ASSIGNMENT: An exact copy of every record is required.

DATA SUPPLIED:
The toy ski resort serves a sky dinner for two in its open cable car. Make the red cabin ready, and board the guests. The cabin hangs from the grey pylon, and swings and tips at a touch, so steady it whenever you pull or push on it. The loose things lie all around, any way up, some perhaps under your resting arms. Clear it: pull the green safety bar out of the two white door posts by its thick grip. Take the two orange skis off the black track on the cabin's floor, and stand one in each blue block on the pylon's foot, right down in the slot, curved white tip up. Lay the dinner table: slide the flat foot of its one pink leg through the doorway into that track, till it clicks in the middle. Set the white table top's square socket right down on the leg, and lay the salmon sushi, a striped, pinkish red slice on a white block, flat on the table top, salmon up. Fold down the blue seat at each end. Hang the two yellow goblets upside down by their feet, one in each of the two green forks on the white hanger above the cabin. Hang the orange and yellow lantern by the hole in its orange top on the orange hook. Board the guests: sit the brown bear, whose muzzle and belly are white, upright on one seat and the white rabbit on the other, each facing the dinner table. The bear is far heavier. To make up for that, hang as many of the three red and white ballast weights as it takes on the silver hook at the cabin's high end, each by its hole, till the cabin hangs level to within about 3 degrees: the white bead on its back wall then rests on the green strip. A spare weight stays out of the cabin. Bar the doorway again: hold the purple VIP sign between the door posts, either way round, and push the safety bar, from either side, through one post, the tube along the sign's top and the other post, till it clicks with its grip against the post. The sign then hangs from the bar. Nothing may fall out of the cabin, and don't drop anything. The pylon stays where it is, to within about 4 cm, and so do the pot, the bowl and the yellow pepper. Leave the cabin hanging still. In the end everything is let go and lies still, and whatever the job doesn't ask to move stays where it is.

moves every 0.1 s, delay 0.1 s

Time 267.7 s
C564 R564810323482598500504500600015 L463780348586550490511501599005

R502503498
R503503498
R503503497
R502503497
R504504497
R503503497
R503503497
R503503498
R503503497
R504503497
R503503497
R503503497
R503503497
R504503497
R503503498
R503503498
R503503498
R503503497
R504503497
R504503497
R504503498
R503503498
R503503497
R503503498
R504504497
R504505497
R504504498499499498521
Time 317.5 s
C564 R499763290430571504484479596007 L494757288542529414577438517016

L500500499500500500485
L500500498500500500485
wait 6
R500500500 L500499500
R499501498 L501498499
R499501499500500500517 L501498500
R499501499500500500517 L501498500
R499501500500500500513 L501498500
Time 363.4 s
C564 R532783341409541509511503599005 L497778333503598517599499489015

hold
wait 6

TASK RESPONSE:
The toy ski resort serves a sky dinner for two in its open cable car. Make the red cabin ready, and board the guests. The cabin hangs from the grey pylon, and swings and tips at a touch, so steady it whenever you pull or push on it. The loose things lie all around, any way up, some perhaps under your resting arms. Clear it: pull the green safety bar out of the two white door posts by its thick grip. Take the two orange skis off the black track on the cabin's floor, and stand one in each blue block on the pylon's foot, right down in the slot, curved white tip up. Lay the dinner table: slide the flat foot of its one pink leg through the doorway into that track, till it clicks in the middle. Set the white table top's square socket right down on the leg, and lay the salmon sushi, a striped, pinkish red slice on a white block, flat on the table top, salmon up. Fold down the blue seat at each end. Hang the two yellow goblets upside down by their feet, one in each of the two green forks on the white hanger above the cabin. Hang the orange and yellow lantern by the hole in its orange top on the orange hook. Board the guests: sit the brown bear, whose muzzle and belly are white, upright on one seat and the white rabbit on the other, each facing the dinner table. The bear is far heavier. To make up for that, hang as many of the three red and white ballast weights as it takes on the silver hook at the cabin's high end, each by its hole, till the cabin hangs level to within about 3 degrees: the white bead on its back wall then rests on the green strip. A spare weight stays out of the cabin. Bar the doorway again: hold the purple VIP sign between the door posts, either way round, and push the safety bar, from either side, through one post, the tube along the sign's top and the other post, till it clicks with its grip against the post. The sign then hangs from the bar. Nothing may fall out of the cabin, and don't drop anything. The pylon stays where it is, to within about 4 cm, and so do the pot, the bowl and the yellow pepper. Leave the cabin hanging still. In the end everything is let go and lies still, and whatever the job doesn't ask to move stays where it is.

moves every 0.1 s, delay 0.1 s

Time 267.7 s
C564 R564810323482598500504500600015 L463780348586550490511501599005

R502503498
R503503498
R503503497
R502503497
R504504497
R503503497
R503503497
R503503498
R503503497
R504503497
R503503497
R503503497
R503503497
R504503497
R503503498
R503503498
R503503498
R503503497
R504503497
R504503497
R504503498
R503503498
R503503497
R503503498
R504504497
R504505497
R504504498499499498521
Time 317.5 s
C564 R499763290430571504484479596007 L494757288542529414577438517016

L500500499500500500485
L500500498500500500485
wait 6
R500500500 L500499500
R499501498 L501498499
R499501499500500500517 L501498500
R499501499500500500517 L501498500
R499501500500500500513 L501498500
Time 363.4 s
C564 R532783341409541509511503599005 L497778333503598517599499489015

hold
wait 6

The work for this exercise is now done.